Me lo Contó la Luna
Por: Claudia Luna / [email protected]
Hablando de arte y artistas, en una cena con amigos, llegamos a la conclusión de que el arte es una interpretación pura y profunda de la vivencia personal del artista, una huella de la experiencia humana. Nunca intenta ser un duplicado de la realidad. Durante la conversación, Yoly, una querida amiga abogada, dijo algo que me pareció luminoso: “Siento fascinación por los artistas que, en su obra, cuentan su historia más obscura, sin ponerse límites”. Y agregó: “Yo me he pasado la vida coloreando sin salirme de la línea. Siempre he seguido las reglas del juego”. Era un comentario honesto, que venía de una mujer práctica y estructurada como lo es ella. “Hay que ser muy valientes. Los artistas defienden su visión pésele a quien le pese”, concluyó.
Después de cenar, visitamos una galería donde tienen una extraordinaria exhibición de maestros latinoamericanos. Entre las obras, un tanto escondida, encontré una de las “pinturas negras” de Antonia Eiriz, pintora cubana de la generación de los 60. En cuanto vi la pieza, me cautivó. Sentí que algo me quemaba por dentro, como si se me chamuscaran las tripas. Era una figura negra sobre un fondo negro que me recordó a una muñeca vudú. Me dio la impresión que gritaba. La miré y se me revolvió el estómago, a la vez que se me aceleraba el corazón. Empecé a jugar a las escondidas con la pintura. La observaba un ratito y me alejaba de ella, daba una vuelta por la galería y de repente, sin pensarlo mucho, me acercaba otra vez. La escuchaba aullar cada vez que me aproximaba a ella. Era grotesca y hermosa al mismo tiempo.
Al salir de la muestra, rumbo a la casa, le dije a Carlos, mi esposo: “La pieza que más me ha gustado es la de Antonia”. “¿Por qué?”, me preguntó. Traté de explicarle que la pintura era un reflejo de la artista y del contexto tan complicado que la rodeaba en esos años. Carlos sólo me miró… “Es brutalmente bella”, dije con la intención de completar la idea. “¿Y qué más, por qué te gusta?”, insistió. “Porque tiene algo que ver conmigo, me recuerda algo de mí...”, le contesté como si escupiera las palabras. “¡Exacto!”, me respondió y, por fin, sonrió.
Después de admirar el cuadro de Antonia, pienso en las veces que he querido reproducir la vibración de la realidad en una fotografía. Al estar ante un atardecer majestuoso o un paisaje que quita el aliento, mi primer instinto es sacar la cámara fotográfica para capturar el momento y, más adelante, reproducir y conservar la “sensación”. Por lo general, me ha decepcionado el resultado, porque, efectivamente, la vibración, la energía no se puede imitar.

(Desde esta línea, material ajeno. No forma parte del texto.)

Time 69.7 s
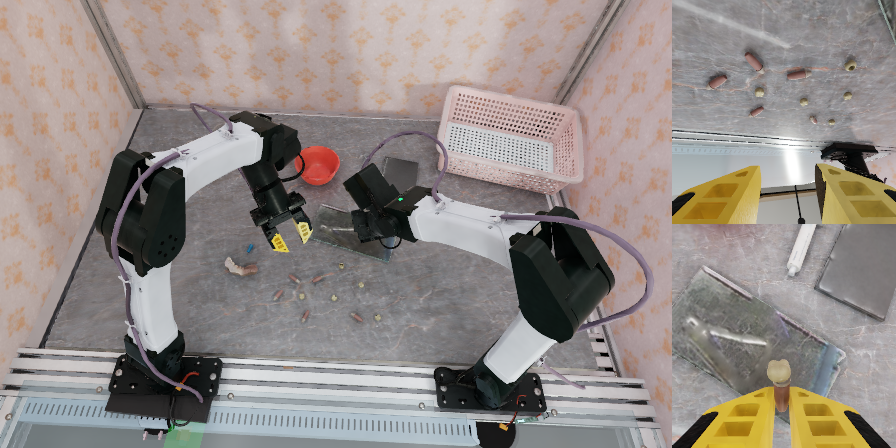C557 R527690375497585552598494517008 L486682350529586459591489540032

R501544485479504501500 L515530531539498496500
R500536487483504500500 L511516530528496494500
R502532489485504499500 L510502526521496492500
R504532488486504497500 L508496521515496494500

Una obra maestra es tan reveladora como la sonrisa de un niño, una puesta de sol o la mirada de los amantes. Eso hace que resuene en quienes la contemplamos.
Sé que todos tenemos una parte obscura como la muñeca negra del cuadro de Eiriz, pero no todos estamos dispuestos a enseñársela al mundo. Antonia no sólo la mostró, sino que, pintando en una superficie de 45 por 35 centímetros, dio una cátedra de manera magistral.